Treating Writing As A Job


When I began my writing journey, not quite two and a half years ago, I dreamed of having an agent and a NY publisher. Which is exactly what I got. I also dreamed of having my first book published much sooner than this, but that was before I knew anything about the publishing business.

The questions I was asked this year at RWA Nationals boiled down to how did I do it? Quite simply, I treated writing like a job. The type one does when it matters. Having been in the Army, I knew something about that. A friend told me to write three books. Don’t stop to make the first one perfect. I thought that was wonderful advice, and still do. Little did I know at the time that many writers write a lot more than three books before they get published, I had my nose glued to the grindstone. I no longer watched TV, and my husband took to making dates with me so he could have my undivided attention.

A wonderful, published author who runs writing courses told me it would take five years to get published. I had to learn the business, I had to learn craft, and… I had to run the query gamut, which meant growing a tough skin because rejection was part of the game. I didn’t allow any of that to intimidate me. I was already in my late 50’s and wanted to be published before I turned 60. I was on a mission. I was also woefully ignorant, yet that worked in my favor. I truly believe that if I’d known what I was doing, my journey would have taken me much longer.

I learned to write by writing. Within a month of the first paragraph, I had a 100,000 word MS. Then I set about finding out how to submit it. You can laugh now. I discovered a writing group, discovered RWA, who knew there was a group devoted to romance writers, and joined. During the same time frame, I submitted my MS and got soundly rejected. But that meant that I got to be PRO right away, and things started coming together. I learned I had to edit the MS, so I did that while I wrote the next one, and joined a critique group. That’s when I discovered I really needed to keep track of minor details such as the color of my heroes’ eyes and which butler was in which house. Later Claire Cavanaugh taught me how to really edit.
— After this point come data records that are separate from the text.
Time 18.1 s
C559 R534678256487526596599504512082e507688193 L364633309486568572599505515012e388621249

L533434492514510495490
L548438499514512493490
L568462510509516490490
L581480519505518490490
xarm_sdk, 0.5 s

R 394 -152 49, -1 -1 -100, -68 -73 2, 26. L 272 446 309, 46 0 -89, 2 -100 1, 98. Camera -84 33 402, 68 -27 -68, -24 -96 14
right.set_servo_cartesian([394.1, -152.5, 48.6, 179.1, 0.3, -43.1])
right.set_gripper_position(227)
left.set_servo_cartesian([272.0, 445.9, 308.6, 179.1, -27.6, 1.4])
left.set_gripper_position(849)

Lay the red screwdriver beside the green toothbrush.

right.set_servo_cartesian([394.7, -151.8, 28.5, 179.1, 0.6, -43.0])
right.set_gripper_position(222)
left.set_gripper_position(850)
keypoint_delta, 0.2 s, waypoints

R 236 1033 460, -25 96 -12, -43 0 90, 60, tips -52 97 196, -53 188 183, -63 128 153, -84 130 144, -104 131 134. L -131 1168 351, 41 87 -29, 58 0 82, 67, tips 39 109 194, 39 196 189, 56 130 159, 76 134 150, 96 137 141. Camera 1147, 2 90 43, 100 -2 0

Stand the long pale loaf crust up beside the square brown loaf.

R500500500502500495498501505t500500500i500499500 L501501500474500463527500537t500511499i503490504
I learned how to pitch, attended my first conference, where I met people I am thrilled to be friends with. The always fabulous Delilah Marvelle taught me how write a query, and, eight months after I started writing I had an agent with years of experience under her belt. Ten months afterward, I had a three book contract.

So what did I do? Treated it like a job, sifted advice, and trusted my gut.

The Seduction of Lad

ella-quinnElla Quinn lived all over the United States, the Pacific, Canada, England and Europe before finally discovering the Caribbean. She lives in St. Thomas, Virgin Islands with her wonderful husband, three bossy cats and a loveable great dane.

Ella loves when friends connect with her on Facebook and Twitter.

Represented by the lovely Elizabeth Pomada, Larsen-Pomada Literary Agency and published by Kensington.

30 thoughts on “Treating Writing As A Job”

  1. Wonderful post, Ella! Everyone’s journey to being published is different, but perseverance and willingness to learn from one’s mistakes are key. I’m glad I’m not the only one who never imagined that RWA existed until I stumbled upon it.

  2. I exceeded your write three books first, but I totally agree with the concept. The first years as a published author are bit overwhelming. Something else you did, which is very important, is establish yourself in the cyber world long before you published. I didn’t, and it makes it really hard to get the word out when no one receives your announcements. I strongly advice writes to put themselves out 2-3 years ahead of publishing anything.

    And definitely, consider it a job. It’s the hardest job I’ve ever had.

  3. Hi Ally, I agree. Everyone has to find their own path. What I have noticed is that some people meander and when they finally start really treating writing like a job, they succeed.

  4. LOL, Liza! I discovered later that a lot of authors write many more than 3 books! I do agree that building my media platform a head of time was a good plan. Thank you for coming by.